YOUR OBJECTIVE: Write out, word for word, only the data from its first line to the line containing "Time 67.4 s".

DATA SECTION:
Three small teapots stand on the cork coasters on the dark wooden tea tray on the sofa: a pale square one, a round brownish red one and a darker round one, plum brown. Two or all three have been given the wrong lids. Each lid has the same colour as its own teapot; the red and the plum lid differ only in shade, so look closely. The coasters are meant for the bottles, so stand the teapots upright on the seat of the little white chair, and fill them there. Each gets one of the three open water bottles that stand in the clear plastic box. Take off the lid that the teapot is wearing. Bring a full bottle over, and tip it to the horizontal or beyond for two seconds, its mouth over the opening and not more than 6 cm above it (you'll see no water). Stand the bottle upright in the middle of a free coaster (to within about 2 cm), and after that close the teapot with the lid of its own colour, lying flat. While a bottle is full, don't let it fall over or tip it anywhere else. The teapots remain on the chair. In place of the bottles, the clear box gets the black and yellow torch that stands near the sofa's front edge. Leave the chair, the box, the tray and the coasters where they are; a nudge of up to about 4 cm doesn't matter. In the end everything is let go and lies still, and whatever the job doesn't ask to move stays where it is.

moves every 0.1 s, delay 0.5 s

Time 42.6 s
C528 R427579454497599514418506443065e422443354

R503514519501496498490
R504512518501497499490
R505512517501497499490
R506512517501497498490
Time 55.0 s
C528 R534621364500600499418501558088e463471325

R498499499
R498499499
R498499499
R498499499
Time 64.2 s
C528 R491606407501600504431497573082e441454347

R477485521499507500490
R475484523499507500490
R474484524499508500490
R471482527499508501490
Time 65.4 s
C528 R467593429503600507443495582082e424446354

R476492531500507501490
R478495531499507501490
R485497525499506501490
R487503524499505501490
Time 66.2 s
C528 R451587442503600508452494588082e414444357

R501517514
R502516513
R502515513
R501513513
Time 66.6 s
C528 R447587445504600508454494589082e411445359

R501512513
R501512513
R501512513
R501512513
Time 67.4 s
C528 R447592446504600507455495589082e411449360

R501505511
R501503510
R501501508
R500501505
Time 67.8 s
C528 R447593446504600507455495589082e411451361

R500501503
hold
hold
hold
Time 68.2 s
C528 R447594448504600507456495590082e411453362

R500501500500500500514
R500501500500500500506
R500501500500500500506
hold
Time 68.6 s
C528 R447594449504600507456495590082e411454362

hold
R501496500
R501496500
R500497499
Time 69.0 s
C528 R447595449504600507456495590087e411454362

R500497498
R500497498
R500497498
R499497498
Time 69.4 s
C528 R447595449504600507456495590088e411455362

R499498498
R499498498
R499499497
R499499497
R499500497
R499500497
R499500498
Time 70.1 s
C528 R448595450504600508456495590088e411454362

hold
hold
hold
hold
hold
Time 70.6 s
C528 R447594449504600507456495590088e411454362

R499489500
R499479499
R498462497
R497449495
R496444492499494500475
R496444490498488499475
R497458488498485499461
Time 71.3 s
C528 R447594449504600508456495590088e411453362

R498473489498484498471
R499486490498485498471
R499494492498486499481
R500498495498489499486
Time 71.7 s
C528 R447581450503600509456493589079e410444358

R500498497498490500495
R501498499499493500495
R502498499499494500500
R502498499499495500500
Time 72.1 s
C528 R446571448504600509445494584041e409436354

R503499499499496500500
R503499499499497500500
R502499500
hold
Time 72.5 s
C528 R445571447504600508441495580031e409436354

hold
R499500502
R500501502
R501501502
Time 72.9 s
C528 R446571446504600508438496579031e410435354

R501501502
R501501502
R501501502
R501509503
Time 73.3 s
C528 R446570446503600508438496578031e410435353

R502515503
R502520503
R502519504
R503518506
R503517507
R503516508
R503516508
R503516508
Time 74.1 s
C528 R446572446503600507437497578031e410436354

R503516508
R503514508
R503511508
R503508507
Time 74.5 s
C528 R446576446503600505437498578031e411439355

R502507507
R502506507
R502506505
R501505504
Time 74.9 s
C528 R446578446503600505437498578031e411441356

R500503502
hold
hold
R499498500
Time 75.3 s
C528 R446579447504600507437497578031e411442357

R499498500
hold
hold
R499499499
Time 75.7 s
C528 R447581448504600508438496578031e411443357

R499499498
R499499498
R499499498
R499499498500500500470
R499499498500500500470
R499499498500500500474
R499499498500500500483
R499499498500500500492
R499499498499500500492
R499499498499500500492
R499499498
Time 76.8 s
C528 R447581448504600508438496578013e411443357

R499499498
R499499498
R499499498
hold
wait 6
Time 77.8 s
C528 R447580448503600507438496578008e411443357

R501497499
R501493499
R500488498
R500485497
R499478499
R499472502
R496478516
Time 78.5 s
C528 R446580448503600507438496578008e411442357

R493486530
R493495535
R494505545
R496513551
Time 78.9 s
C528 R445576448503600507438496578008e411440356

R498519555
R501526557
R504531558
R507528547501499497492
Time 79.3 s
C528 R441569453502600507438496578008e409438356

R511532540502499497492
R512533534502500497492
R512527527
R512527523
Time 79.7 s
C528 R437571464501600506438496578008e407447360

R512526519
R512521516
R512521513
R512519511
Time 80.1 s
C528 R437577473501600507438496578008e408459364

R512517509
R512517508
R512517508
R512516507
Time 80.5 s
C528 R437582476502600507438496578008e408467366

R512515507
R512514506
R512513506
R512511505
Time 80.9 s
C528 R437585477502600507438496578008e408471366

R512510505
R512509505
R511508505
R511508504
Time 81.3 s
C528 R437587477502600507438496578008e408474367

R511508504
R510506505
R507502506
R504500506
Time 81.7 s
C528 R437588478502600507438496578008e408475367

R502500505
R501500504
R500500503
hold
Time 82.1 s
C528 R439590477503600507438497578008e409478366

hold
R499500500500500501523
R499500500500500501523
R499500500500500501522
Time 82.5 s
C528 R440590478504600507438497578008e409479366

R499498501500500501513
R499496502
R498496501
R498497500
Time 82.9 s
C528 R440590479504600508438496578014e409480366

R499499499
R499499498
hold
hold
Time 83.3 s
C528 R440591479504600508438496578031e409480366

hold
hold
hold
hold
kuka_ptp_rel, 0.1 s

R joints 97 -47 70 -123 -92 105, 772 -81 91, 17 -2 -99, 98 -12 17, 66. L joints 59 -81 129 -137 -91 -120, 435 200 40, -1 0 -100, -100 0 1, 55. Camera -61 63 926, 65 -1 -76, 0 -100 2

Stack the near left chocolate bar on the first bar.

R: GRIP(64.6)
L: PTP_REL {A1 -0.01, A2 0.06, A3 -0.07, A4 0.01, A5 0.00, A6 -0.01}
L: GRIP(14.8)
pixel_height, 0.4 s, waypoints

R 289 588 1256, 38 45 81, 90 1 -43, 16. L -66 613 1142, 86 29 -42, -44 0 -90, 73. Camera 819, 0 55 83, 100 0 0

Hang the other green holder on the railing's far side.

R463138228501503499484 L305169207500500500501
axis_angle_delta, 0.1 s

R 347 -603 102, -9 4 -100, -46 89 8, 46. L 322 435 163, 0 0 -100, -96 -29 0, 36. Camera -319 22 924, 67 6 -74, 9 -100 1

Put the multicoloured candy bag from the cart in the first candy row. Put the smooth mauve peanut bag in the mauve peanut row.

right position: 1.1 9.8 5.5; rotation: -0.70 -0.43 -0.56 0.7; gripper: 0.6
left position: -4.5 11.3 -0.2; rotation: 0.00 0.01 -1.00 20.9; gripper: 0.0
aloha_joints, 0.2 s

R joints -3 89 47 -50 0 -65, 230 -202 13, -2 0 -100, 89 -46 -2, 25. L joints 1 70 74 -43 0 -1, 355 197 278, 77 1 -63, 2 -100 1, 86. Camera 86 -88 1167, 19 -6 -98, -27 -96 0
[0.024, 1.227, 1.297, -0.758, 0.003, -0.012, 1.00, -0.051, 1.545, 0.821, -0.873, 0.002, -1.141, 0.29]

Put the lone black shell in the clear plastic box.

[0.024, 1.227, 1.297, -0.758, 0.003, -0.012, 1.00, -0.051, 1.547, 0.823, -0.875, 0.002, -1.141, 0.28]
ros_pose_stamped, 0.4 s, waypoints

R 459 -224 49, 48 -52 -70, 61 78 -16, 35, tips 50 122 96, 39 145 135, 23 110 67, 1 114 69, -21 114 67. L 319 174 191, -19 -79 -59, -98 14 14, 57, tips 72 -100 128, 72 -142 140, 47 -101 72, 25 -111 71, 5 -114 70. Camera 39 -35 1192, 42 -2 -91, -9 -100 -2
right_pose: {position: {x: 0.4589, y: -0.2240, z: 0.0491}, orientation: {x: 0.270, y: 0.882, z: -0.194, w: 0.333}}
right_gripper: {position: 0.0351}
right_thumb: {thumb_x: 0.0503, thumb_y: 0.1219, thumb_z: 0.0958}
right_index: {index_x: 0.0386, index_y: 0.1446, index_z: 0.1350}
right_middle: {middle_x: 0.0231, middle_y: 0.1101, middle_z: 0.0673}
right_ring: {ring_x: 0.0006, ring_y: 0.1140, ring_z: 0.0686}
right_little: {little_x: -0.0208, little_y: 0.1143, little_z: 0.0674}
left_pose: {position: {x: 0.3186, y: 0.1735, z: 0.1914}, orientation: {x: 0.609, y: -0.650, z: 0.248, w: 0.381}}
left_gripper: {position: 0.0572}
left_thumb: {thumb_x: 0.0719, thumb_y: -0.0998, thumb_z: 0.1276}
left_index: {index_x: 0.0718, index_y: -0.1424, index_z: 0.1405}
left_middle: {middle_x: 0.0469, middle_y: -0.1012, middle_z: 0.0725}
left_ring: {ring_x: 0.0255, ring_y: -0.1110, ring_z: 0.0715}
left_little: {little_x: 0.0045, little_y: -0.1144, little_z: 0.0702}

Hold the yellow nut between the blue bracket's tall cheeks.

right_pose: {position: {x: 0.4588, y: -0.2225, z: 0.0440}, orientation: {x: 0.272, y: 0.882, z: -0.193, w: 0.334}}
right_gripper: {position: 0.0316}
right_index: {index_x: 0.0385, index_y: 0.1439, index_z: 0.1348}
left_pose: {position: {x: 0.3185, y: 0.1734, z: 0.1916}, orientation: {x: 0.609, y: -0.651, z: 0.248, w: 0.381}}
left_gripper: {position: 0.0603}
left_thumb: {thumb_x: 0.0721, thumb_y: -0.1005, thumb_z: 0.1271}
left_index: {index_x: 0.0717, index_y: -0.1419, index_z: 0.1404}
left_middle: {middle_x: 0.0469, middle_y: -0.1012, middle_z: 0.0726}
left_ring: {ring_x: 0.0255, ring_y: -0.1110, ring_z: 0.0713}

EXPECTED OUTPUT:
Three small teapots stand on the cork coasters on the dark wooden tea tray on the sofa: a pale square one, a round brownish red one and a darker round one, plum brown. Two or all three have been given the wrong lids. Each lid has the same colour as its own teapot; the red and the plum lid differ only in shade, so look closely. The coasters are meant for the bottles, so stand the teapots upright on the seat of the little white chair, and fill them there. Each gets one of the three open water bottles that stand in the clear plastic box. Take off the lid that the teapot is wearing. Bring a full bottle over, and tip it to the horizontal or beyond for two seconds, its mouth over the opening and not more than 6 cm above it (you'll see no water). Stand the bottle upright in the middle of a free coaster (to within about 2 cm), and after that close the teapot with the lid of its own colour, lying flat. While a bottle is full, don't let it fall over or tip it anywhere else. The teapots remain on the chair. In place of the bottles, the clear box gets the black and yellow torch that stands near the sofa's front edge. Leave the chair, the box, the tray and the coasters where they are; a nudge of up to about 4 cm doesn't matter. In the end everything is let go and lies still, and whatever the job doesn't ask to move stays where it is.

moves every 0.1 s, delay 0.5 s

Time 42.6 s
C528 R427579454497599514418506443065e422443354

R503514519501496498490
R504512518501497499490
R505512517501497499490
R506512517501497498490
Time 55.0 s
C528 R534621364500600499418501558088e463471325

R498499499
R498499499
R498499499
R498499499
Time 64.2 s
C528 R491606407501600504431497573082e441454347

R477485521499507500490
R475484523499507500490
R474484524499508500490
R471482527499508501490
Time 65.4 s
C528 R467593429503600507443495582082e424446354

R476492531500507501490
R478495531499507501490
R485497525499506501490
R487503524499505501490
Time 66.2 s
C528 R451587442503600508452494588082e414444357

R501517514
R502516513
R502515513
R501513513
Time 66.6 s
C528 R447587445504600508454494589082e411445359

R501512513
R501512513
R501512513
R501512513
Time 67.4 s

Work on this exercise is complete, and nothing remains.